I always have to give this lecture near the beginning of my class when we talk about why some markets work well without government interference, and others, well, they require government interference. How would you feel, as an example, about letting our uranium supplies go to the highest bidder in a completely unregulated market? Does that strike you as a good idea? I can’t imagine any responsible American citizen arguing for that position. That’s a pretty unsubtle example but there are more. I’ve found any story that talks about farming out other stuff related to national security (rampant in the Rumsfeld Doctrine) usually puts me in a no-way frame of mine. Really, some things are just too important to be left to the profit motive.
So, here’s the three headlines and they all belong to stories concerning the State Department and the Pentagon. ABC news reports in a exclusive story that the Controversial Blackwater Security Firm Gets Iraq Contract Extended by State Dept;Company Banned From Operating by Iraqi Government Earlier This Year. I read that story right after I read this one in Politico entitled ‘Lord of the Flies’ in Kabul. I then went to the LA Times to skim U.S. to boost combat force in Afghanistan where I found the following lead paragraph.

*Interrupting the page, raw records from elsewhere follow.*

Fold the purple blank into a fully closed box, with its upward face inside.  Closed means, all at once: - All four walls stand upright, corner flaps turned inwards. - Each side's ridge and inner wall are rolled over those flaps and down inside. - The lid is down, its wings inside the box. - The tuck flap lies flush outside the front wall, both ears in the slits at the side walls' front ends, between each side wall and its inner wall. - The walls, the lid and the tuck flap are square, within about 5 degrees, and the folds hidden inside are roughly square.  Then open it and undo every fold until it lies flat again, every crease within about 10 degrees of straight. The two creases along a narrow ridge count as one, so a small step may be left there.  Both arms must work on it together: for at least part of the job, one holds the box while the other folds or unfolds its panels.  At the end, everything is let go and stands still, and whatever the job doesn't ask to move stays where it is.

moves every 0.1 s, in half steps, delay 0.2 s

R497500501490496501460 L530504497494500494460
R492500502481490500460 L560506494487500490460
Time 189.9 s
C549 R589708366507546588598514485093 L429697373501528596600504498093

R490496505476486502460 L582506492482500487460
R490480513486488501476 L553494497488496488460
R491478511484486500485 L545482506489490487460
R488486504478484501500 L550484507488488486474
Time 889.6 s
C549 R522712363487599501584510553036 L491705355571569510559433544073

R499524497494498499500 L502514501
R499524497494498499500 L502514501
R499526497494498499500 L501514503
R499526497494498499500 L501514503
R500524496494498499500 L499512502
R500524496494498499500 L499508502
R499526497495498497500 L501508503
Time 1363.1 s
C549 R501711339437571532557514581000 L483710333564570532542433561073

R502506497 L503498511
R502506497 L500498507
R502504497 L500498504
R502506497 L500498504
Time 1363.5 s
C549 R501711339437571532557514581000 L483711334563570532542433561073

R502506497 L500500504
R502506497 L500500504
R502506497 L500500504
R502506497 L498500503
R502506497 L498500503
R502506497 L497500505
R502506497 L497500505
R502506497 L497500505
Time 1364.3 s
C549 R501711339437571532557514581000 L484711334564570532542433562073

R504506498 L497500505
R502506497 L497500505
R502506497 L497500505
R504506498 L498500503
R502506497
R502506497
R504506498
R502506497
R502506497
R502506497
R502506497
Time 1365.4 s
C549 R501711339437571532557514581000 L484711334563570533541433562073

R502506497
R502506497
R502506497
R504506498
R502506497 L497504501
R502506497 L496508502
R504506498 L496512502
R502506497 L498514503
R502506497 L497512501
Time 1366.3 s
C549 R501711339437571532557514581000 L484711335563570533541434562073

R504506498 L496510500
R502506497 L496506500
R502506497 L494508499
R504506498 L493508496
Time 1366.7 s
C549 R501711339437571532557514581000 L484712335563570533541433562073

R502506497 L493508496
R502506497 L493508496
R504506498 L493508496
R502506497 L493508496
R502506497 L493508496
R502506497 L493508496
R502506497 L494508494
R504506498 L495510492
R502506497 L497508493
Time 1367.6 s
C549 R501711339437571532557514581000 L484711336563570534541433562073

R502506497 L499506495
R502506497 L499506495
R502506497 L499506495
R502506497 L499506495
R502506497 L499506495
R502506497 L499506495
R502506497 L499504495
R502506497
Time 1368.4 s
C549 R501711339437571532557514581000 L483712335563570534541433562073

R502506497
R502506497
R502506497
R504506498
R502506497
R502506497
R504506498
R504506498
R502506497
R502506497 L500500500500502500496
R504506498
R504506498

Support units will be replaced by up to 14,000 ‘trigger-pullers,’ and noncombat posts will be contracted out, Defense officials say. The swap will allow the U.S. to keep its troop level unchanged.
Didn’t we replace Rumsfeld, Cheney and Bush or did I miss something? What is going to get contracted out to the lowest bidder looking for high profits? What costs are they going to cut to provide something resembling “service”? What service will that be?
Let me just backtrack to that Lord of the Files article a moment.
About 10 percent of the 150 English-speaking guards employed at the embassy by ArmorGroup, a private security company headquartered in Britain and Florida, approached the Project on Government Oversight and described “a pervasive breakdown in the chain of command and guard force discipline and morale,” according a letter sent to Clinton by executive director Danielle Brian.
An e-mail from one of the guards described parties on days off, during which guards and their supervisors urinated on themselves and others and ate potato chips and drank vodka from the cracks of buttocks.
“You will see that they have a group of sexual predators, deviants, running rampant over there,” one guard, whose name was withheld, said in an e-mail to POGO, adding, “They are showing poor judgment.”
Pictures accompanying POGO’s letter corroborate at least some of the allegations. The e-mail and photographs were given to reporters by POGO.